Abdulhamid Kircher: Rotting from Within

Der deutsch‑türkische Künstler Abdulhamid Kircher (*1996) setzt sich in seiner analogen fotografisch-installativen Arbeit mit den Folgen von Patriarchat und Gewalt sowie mit der Suche nach Versöhnung und Nähe auseinander. Seine Arbeit versteht er als fragmentarisches, lebendiges Familienalbum. Er umkreist dabei die Abwesenheit des Vaters, eine Leerstelle, die zur Sehnsuchts- und Projektionsfläche wird. »Vielleicht bin ich es, der ihn zuerst lieben muss«, so Abdulhamid Kircher
Die Ausstellung »Rotting from Within« empfängt Besucher*innen mit einem wuchernden Panorama aus Fotografien, Texten und Archivmaterial. Die neu entwickelte, 9 Meter breite und über 2 Meter hohe Installation verwebt Szenen, Begegnungen und Abschiede zwischen Berlin und der Türkei, aus denen sich puzzleartig die Dynamik einer Vater-Sohn-Beziehung zusammensetzt. In dieser Präsentation erweitert Abdulhamid Kircher den Fokus auch um seinen Großvater väterlicherseits.
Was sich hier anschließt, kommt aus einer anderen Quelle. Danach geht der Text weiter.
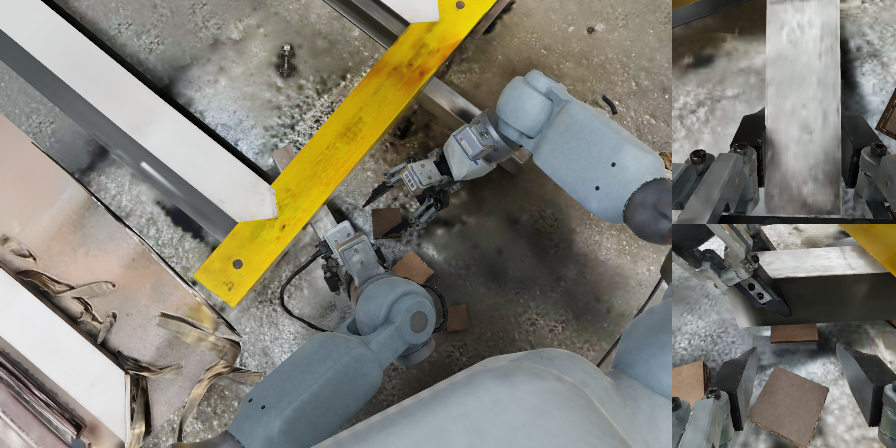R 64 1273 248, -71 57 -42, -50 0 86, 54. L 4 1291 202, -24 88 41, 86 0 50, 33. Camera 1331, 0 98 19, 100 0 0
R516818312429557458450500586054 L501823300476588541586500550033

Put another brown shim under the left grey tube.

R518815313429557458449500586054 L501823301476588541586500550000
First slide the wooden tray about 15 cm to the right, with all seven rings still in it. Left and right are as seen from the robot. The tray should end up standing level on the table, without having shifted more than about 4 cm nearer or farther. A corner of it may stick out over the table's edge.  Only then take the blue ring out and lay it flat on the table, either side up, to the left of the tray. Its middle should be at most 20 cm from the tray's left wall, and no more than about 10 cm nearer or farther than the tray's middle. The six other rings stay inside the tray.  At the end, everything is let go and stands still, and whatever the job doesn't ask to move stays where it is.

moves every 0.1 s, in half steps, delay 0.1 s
Die Vater-Sohn-Konstellationen in den Aufnahmen erzählen von Einsamkeit, Sucht, Gewalt und Verletzungen, aber auch von Annäherung, Rausch, Berührung und Trauer. Kirchers Bildsprache – intensive Farben, kontrastreiche Lichtstimmungen und emotionale Frequenzen – verstärkt die Unmittelbarkeit und Verletzlichkeit seiner Motive. Die Dunkelkammer wird dabei zum Denk‑ und Erfahrungsraum, in dem Erinnerungen, Beziehungen und persönliche Geschichten sichtbar werden.
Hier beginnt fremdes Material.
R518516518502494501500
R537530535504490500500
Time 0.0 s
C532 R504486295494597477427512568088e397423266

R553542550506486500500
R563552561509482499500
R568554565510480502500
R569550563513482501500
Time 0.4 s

Kuratiert von Nadine Isabelle Henrich, Kuratorin des Haus der Photographie. Kuratorische Assistenz: Viktoria Rochambeau, kuratorisches Volontariat, Haus der Photographie
Zur Ausstellung erscheint im Rahmen der 9. Triennale der Photographie ein Leporello mit Bildsequenzen aus Abdulhamid Kirchers Familienarchiv und Arbeiten aus der Serie Rotting from Within sowie einem Text von Nadine Isabelle Henrich.